CRANIOSYNOSTOSIS is a congenital anomaly in which cranial sutures close prematurely and/or abnormally. Left uncorrected, craniosynostosis will lead to increased intracranial pressure and compression of the brain leading to seizures, developmental delay, and abnormal appearance. Therefore, surgical correction is recommended and delay of surgery to an older age is discouraged. Infants with craniosynostosis usually present for surgical repair between the ages of 4 and 9 months. Rarely, neonatal craniosynostosis, as in this patient, will be seen.
Infants with craniosynostosis present challenges to the anesthesiologists in airway management, blood transfusion, and coagulation therapy.1,2Because of the abnormal head shape in these infants, positioning for intubation must be done carefully. For surgery done in first 4 months of life, the physiologic nadir of hemoglobin often coincides with the surgery, leading to increased need for intraoperative transfusion. In this case, the infant had surgery earlier than usual, increasing the risk of transfusion and need for postoperative intensive care.3The early timing of the surgery (patient was 5 weeks old and weighed 4 kg) was due to the evidence of impingement of brain growth seen in the image.
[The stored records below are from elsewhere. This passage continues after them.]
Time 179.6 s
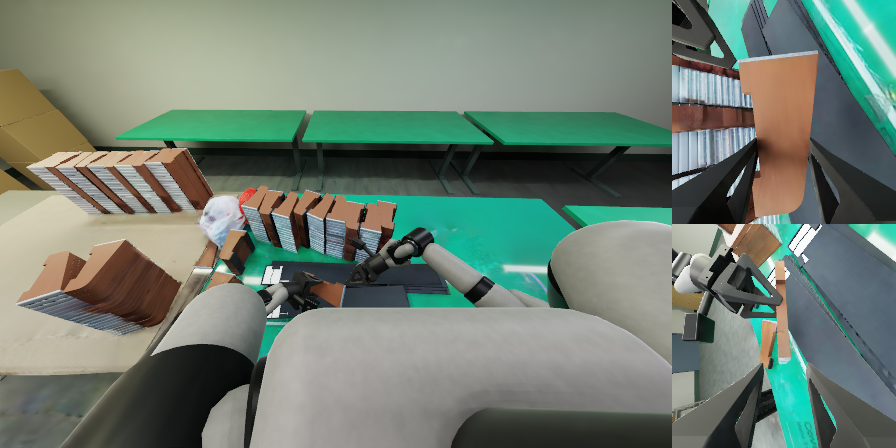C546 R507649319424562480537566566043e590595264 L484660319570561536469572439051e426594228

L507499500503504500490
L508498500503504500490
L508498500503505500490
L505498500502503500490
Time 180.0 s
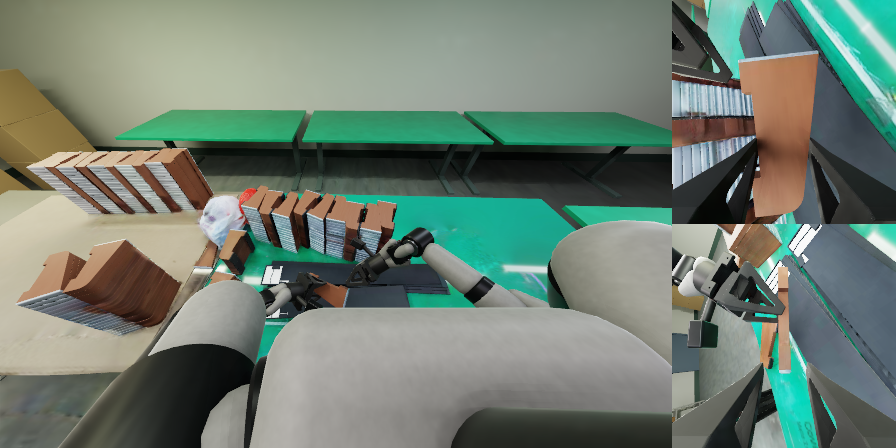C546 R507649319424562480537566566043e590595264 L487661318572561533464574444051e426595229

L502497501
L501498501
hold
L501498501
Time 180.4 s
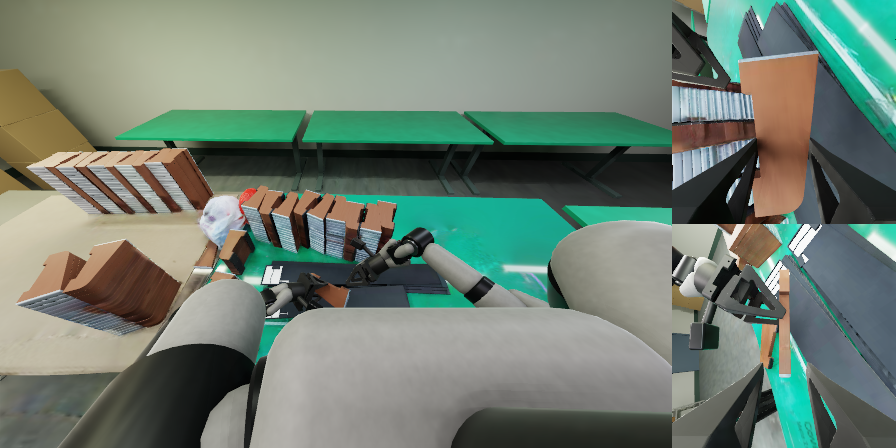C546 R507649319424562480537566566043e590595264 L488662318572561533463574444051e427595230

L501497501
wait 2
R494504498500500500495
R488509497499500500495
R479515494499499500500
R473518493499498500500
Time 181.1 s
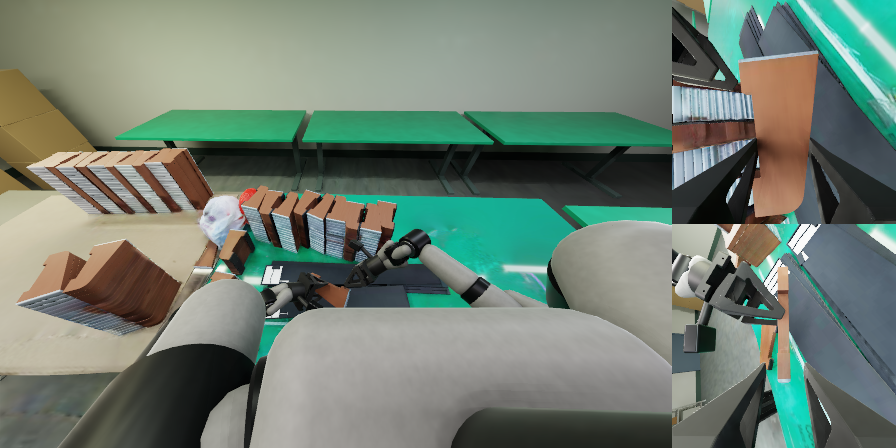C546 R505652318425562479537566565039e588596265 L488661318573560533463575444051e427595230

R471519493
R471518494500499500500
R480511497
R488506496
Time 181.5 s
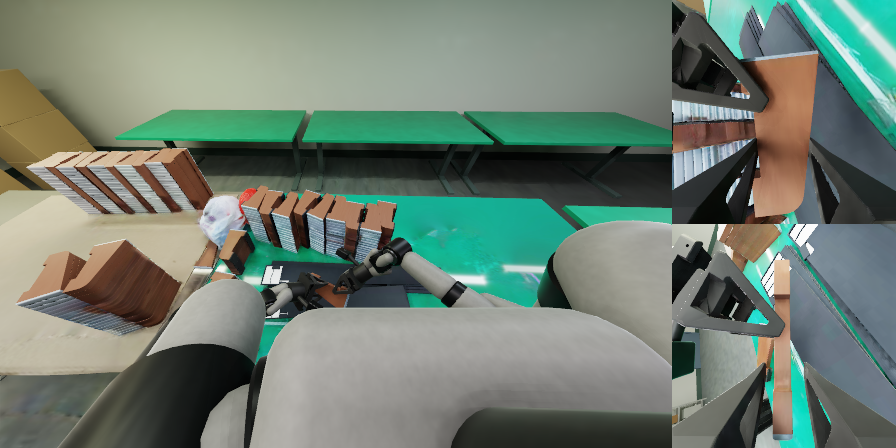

With premature closure of some of the cranial sutures, the growing brain and cranial contents bulge open other sutures and cause a misshapen head as can be seen with three-dimensional computed tomography scan (done at 3 days of life). Because of the prenatal and premature suture closures including the metopic and sagittal sutures, the growing brain in this confined skull causes forces resulting in enlarged squamousal sutures. In rare cases, the meninges are pushed into the skull, causing the lattice appearance on computed tomography scan.